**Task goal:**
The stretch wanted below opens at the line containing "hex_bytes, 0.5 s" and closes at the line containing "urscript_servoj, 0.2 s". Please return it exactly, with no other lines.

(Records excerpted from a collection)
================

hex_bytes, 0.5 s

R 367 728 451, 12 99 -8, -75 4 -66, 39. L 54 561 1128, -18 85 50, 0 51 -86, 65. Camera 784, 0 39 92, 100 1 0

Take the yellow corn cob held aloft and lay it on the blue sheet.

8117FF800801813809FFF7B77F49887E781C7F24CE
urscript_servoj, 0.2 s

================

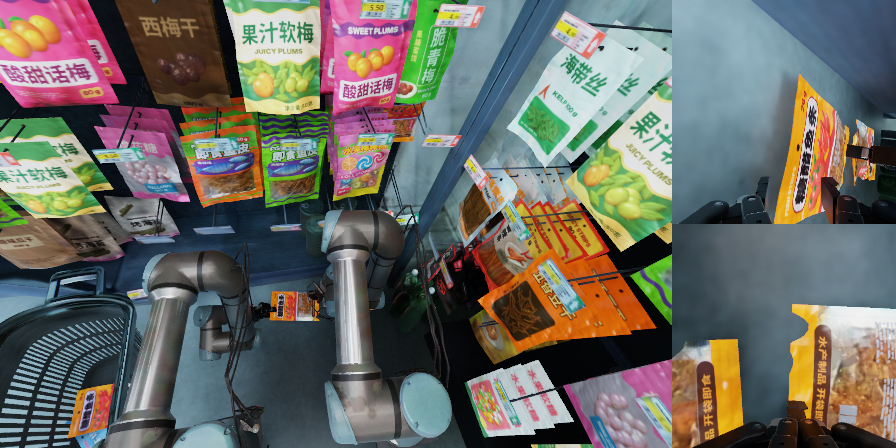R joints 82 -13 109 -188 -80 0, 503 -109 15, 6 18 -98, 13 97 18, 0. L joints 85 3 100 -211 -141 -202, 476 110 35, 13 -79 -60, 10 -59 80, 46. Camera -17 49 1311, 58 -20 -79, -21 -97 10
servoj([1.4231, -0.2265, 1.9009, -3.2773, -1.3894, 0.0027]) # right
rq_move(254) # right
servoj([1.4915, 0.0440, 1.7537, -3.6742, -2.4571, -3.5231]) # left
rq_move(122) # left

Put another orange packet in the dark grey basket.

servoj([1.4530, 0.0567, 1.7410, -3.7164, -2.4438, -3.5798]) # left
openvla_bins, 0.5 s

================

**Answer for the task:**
hex_bytes, 0.5 s

R 367 728 451, 12 99 -8, -75 4 -66, 39. L 54 561 1128, -18 85 50, 0 51 -86, 65. Camera 784, 0 39 92, 100 1 0

Take the yellow corn cob held aloft and lay it on the blue sheet.

8117FF800801813809FFF7B77F49887E781C7F24CE
urscript_servoj, 0.2 s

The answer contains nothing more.